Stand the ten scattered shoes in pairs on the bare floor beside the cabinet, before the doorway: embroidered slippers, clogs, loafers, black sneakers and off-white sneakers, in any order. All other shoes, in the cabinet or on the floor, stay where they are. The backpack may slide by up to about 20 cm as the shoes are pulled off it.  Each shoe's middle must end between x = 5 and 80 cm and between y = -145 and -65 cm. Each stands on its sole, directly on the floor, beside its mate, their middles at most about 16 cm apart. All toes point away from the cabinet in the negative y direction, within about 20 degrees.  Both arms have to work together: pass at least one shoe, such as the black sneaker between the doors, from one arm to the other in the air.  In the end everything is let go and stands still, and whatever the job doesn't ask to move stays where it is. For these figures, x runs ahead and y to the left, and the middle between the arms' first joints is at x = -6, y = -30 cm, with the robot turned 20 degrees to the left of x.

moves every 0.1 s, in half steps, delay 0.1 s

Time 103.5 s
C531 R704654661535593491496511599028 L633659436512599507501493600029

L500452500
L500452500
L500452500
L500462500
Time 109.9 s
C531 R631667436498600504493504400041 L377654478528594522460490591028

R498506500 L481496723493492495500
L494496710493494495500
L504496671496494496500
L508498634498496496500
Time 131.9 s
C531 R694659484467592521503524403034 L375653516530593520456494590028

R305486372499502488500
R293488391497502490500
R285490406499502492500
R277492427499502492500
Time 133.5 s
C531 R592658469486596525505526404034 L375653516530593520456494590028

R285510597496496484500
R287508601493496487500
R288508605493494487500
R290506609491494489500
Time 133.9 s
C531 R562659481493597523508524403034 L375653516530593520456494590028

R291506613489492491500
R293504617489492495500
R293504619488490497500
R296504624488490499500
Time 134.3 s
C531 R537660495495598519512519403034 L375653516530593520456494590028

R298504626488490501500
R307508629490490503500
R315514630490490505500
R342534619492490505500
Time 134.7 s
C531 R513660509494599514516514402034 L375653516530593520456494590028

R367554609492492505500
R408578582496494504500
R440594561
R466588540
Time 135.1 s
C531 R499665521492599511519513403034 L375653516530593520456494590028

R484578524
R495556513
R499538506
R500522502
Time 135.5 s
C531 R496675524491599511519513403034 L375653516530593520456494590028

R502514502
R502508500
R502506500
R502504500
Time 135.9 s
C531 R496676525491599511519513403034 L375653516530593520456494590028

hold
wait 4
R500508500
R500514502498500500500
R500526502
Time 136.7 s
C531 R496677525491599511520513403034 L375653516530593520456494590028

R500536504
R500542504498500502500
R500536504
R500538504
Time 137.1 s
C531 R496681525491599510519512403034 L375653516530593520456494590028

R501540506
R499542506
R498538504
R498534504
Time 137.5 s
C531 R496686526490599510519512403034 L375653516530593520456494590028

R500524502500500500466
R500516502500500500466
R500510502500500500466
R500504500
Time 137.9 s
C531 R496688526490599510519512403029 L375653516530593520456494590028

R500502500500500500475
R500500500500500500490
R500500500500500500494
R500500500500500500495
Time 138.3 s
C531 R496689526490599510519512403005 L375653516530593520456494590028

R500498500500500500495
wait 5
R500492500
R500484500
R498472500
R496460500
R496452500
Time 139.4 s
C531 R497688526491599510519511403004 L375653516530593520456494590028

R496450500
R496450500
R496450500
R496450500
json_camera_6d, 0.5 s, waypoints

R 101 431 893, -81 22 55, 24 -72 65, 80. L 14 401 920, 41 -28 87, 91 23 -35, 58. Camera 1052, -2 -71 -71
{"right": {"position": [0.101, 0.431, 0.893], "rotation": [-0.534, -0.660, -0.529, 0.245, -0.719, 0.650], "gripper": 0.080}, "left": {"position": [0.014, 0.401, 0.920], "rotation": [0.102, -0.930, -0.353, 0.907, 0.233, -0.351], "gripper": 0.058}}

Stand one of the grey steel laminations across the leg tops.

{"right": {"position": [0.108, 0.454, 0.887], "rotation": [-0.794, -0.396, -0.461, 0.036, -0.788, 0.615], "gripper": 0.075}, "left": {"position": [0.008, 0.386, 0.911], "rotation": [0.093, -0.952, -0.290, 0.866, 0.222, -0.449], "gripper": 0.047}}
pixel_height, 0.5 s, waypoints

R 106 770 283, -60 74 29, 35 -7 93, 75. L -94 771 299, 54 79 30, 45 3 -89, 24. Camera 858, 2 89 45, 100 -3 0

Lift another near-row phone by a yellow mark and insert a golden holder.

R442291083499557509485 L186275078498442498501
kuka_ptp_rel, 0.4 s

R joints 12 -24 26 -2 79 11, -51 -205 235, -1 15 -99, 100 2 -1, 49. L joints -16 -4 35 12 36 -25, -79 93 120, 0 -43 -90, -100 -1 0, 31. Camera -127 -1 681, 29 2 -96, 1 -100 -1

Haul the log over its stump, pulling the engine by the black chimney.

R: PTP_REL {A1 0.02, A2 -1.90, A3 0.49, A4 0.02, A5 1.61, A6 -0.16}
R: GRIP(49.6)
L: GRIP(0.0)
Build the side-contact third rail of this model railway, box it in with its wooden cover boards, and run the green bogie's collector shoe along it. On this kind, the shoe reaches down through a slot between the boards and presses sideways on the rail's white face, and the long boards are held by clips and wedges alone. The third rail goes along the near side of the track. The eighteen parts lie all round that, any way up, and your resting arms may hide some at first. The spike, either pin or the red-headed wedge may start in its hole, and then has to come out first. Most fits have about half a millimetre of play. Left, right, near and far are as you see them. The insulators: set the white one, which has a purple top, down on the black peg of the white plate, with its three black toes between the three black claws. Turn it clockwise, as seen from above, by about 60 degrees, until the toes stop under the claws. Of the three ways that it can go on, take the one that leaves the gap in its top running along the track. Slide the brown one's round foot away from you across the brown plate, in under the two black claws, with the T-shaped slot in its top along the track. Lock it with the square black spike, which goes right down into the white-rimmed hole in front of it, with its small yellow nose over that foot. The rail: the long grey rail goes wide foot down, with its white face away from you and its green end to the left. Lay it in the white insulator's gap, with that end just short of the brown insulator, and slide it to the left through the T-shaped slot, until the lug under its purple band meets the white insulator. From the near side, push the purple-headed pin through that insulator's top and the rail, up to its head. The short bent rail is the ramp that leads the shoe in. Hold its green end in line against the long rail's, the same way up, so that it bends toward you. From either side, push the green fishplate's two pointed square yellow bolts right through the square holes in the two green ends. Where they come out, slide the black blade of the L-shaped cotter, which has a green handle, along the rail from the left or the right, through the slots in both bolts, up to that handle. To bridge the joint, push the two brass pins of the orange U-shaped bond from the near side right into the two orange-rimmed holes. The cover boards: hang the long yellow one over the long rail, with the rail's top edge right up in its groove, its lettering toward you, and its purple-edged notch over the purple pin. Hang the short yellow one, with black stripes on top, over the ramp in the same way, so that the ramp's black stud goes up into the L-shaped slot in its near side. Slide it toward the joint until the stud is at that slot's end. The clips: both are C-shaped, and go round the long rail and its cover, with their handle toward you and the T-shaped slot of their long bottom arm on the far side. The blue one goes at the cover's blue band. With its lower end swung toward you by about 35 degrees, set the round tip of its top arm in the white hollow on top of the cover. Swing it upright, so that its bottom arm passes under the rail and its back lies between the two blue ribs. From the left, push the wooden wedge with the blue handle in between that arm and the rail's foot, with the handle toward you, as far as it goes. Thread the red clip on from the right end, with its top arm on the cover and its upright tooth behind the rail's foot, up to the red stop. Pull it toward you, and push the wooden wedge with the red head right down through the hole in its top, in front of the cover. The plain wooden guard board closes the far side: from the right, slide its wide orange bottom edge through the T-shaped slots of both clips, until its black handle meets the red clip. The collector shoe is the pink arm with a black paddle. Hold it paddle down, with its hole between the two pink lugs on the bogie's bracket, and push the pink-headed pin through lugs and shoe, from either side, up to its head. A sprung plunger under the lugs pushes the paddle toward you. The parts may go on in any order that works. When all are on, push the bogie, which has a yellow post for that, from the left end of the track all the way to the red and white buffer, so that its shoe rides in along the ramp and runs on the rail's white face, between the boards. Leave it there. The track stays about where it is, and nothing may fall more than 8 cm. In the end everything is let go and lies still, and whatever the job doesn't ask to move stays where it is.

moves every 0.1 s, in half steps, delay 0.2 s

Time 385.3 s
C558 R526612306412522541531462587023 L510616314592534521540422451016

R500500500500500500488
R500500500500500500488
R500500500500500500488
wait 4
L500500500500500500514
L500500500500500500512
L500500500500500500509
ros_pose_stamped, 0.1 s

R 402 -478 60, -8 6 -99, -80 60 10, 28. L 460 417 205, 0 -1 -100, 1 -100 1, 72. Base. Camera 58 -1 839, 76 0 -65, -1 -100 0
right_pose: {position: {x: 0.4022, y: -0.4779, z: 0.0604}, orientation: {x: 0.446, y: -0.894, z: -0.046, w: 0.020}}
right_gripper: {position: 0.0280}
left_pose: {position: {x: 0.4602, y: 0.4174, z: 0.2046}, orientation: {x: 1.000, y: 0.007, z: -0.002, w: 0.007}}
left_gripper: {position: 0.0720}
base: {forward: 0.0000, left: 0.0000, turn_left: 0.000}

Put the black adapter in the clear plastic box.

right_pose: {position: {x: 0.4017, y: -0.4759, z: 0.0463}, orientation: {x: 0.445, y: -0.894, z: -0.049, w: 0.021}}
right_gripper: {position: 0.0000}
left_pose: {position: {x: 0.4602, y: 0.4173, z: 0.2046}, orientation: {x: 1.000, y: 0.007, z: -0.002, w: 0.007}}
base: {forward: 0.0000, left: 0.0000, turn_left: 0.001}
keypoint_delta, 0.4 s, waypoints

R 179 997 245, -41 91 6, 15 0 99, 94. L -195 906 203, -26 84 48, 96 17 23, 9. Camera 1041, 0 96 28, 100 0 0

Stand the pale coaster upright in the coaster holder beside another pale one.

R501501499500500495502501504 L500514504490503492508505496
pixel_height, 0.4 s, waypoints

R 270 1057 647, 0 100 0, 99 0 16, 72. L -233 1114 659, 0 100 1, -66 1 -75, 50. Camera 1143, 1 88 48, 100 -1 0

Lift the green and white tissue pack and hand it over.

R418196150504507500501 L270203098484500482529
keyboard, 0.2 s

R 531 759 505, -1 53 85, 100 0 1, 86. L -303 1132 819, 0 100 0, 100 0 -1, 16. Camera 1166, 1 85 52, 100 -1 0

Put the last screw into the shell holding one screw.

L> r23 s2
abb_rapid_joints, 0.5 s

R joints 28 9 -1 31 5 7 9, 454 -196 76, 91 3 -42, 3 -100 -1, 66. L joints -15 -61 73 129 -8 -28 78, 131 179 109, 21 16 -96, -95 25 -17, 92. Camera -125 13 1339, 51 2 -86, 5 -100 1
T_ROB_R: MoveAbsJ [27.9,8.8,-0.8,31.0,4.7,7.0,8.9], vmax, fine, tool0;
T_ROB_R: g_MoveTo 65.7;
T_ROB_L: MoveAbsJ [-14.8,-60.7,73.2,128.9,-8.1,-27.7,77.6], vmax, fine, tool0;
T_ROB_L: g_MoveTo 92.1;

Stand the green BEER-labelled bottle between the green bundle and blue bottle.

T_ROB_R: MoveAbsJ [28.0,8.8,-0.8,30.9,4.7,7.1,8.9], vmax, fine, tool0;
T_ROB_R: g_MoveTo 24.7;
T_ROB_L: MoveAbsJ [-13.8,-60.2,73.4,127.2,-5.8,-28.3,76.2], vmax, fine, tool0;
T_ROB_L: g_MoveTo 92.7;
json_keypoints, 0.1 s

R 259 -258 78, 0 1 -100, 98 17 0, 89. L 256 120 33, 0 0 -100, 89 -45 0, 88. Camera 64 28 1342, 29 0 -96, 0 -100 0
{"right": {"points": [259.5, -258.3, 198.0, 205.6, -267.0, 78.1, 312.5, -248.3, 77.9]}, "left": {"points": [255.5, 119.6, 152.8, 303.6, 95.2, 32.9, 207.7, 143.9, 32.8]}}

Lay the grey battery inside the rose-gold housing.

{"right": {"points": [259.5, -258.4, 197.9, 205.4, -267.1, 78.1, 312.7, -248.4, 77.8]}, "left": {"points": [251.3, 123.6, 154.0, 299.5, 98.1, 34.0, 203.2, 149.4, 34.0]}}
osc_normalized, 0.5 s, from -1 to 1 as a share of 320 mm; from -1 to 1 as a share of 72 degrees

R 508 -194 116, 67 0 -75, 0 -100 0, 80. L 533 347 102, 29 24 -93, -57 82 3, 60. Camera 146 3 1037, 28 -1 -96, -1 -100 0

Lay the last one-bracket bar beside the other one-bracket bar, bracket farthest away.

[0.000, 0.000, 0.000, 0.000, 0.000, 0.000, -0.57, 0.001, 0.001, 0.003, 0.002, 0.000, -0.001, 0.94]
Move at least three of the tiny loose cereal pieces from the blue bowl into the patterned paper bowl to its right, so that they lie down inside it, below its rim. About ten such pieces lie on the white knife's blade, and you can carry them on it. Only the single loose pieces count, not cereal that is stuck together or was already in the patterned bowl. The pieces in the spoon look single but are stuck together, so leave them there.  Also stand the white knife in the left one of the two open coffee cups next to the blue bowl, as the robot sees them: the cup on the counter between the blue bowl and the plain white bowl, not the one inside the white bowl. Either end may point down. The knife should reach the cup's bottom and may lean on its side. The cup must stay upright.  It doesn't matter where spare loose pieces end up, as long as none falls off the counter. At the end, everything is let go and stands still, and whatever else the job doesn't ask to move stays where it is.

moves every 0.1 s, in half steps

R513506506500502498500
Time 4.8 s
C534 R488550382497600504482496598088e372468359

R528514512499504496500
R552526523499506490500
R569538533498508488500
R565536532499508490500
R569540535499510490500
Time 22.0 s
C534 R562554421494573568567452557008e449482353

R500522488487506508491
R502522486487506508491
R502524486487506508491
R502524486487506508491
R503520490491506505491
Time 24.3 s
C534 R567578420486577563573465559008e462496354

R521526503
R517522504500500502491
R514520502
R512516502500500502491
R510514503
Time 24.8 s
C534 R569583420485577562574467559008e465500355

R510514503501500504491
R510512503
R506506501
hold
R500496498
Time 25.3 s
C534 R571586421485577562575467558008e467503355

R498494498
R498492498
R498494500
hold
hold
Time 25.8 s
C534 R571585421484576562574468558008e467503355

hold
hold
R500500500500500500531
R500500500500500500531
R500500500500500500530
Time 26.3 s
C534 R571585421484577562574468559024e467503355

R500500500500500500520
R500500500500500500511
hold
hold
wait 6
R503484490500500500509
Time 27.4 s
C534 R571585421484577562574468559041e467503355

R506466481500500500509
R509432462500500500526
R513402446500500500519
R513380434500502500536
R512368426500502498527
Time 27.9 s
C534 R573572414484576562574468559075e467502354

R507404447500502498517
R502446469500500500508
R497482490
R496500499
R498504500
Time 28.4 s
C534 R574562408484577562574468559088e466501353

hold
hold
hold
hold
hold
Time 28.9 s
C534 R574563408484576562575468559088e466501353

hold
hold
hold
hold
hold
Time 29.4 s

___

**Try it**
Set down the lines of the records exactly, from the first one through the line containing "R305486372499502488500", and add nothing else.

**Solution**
Stand the ten scattered shoes in pairs on the bare floor beside the cabinet, before the doorway: embroidered slippers, clogs, loafers, black sneakers and off-white sneakers, in any order. All other shoes, in the cabinet or on the floor, stay where they are. The backpack may slide by up to about 20 cm as the shoes are pulled off it.  Each shoe's middle must end between x = 5 and 80 cm and between y = -145 and -65 cm. Each stands on its sole, directly on the floor, beside its mate, their middles at most about 16 cm apart. All toes point away from the cabinet in the negative y direction, within about 20 degrees.  Both arms have to work together: pass at least one shoe, such as the black sneaker between the doors, from one arm to the other in the air.  In the end everything is let go and stands still, and whatever the job doesn't ask to move stays where it is. For these figures, x runs ahead and y to the left, and the middle between the arms' first joints is at x = -6, y = -30 cm, with the robot turned 20 degrees to the left of x.

moves every 0.1 s, in half steps, delay 0.1 s

Time 103.5 s
C531 R704654661535593491496511599028 L633659436512599507501493600029

L500452500
L500452500
L500452500
L500462500
Time 109.9 s
C531 R631667436498600504493504400041 L377654478528594522460490591028

R498506500 L481496723493492495500
L494496710493494495500
L504496671496494496500
L508498634498496496500
Time 131.9 s
C531 R694659484467592521503524403034 L375653516530593520456494590028

R305486372499502488500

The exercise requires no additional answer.